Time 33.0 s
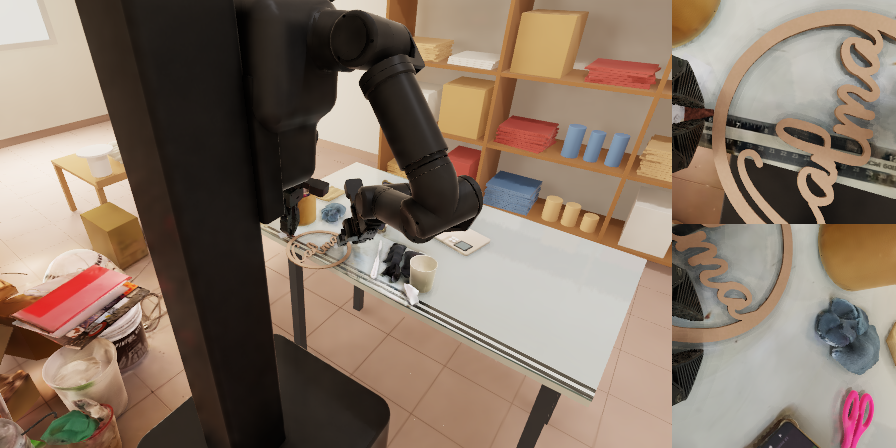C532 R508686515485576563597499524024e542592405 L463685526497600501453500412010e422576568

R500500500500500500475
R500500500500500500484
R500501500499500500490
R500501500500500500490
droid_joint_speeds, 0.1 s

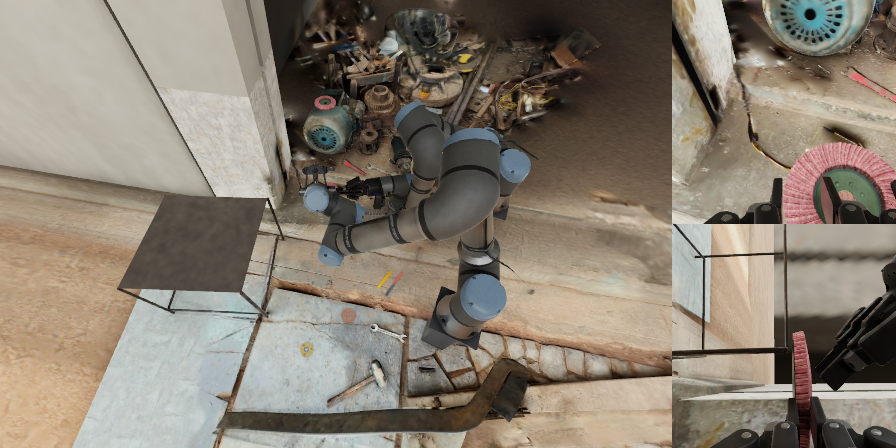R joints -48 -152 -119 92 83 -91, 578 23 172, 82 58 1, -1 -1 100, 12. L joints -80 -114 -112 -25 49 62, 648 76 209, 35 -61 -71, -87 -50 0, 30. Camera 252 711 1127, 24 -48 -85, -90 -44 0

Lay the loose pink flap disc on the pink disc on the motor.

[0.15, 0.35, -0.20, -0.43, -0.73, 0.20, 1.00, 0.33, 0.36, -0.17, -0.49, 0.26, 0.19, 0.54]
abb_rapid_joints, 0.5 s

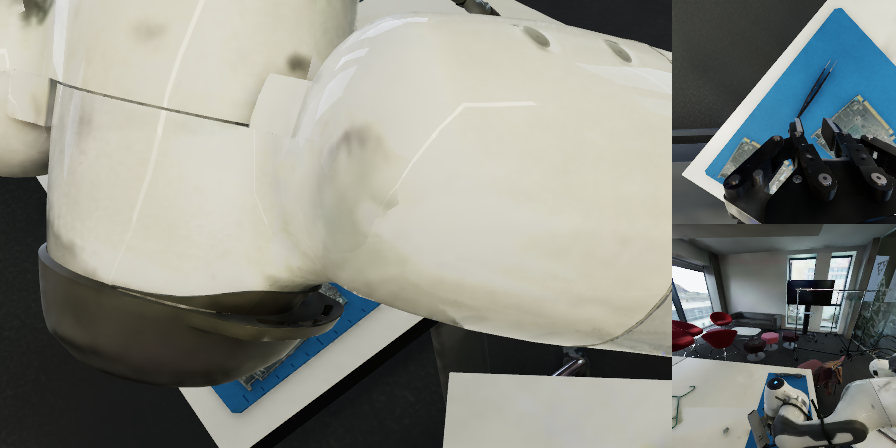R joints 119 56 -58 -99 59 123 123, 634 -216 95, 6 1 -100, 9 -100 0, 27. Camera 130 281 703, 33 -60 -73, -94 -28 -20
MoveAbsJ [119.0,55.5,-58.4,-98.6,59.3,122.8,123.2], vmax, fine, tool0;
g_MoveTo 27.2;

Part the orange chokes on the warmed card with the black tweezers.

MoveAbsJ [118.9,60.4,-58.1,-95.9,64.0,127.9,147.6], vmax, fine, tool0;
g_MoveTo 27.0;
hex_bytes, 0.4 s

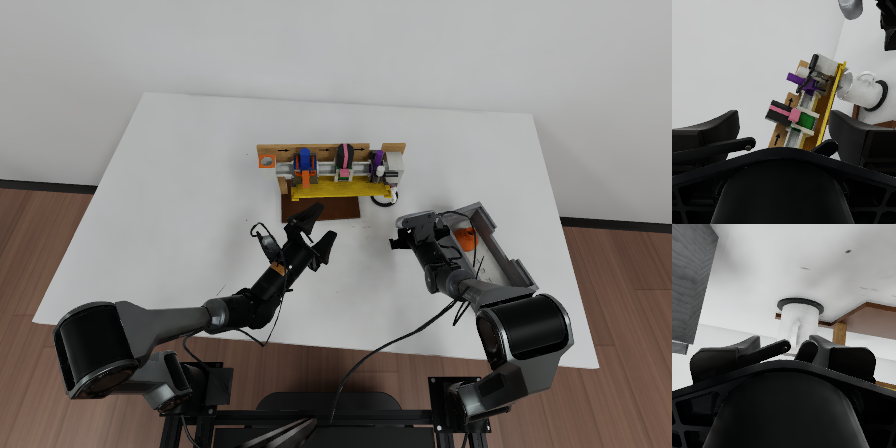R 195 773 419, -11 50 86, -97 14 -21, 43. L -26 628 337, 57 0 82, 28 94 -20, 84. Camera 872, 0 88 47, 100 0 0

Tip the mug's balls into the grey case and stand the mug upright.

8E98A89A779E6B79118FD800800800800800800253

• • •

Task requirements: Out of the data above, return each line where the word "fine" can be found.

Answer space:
MoveAbsJ [119.0,55.5,-58.4,-98.6,59.3,122.8,123.2], vmax, fine, tool0;
MoveAbsJ [118.9,60.4,-58.1,-95.9,64.0,127.9,147.6], vmax, fine, tool0;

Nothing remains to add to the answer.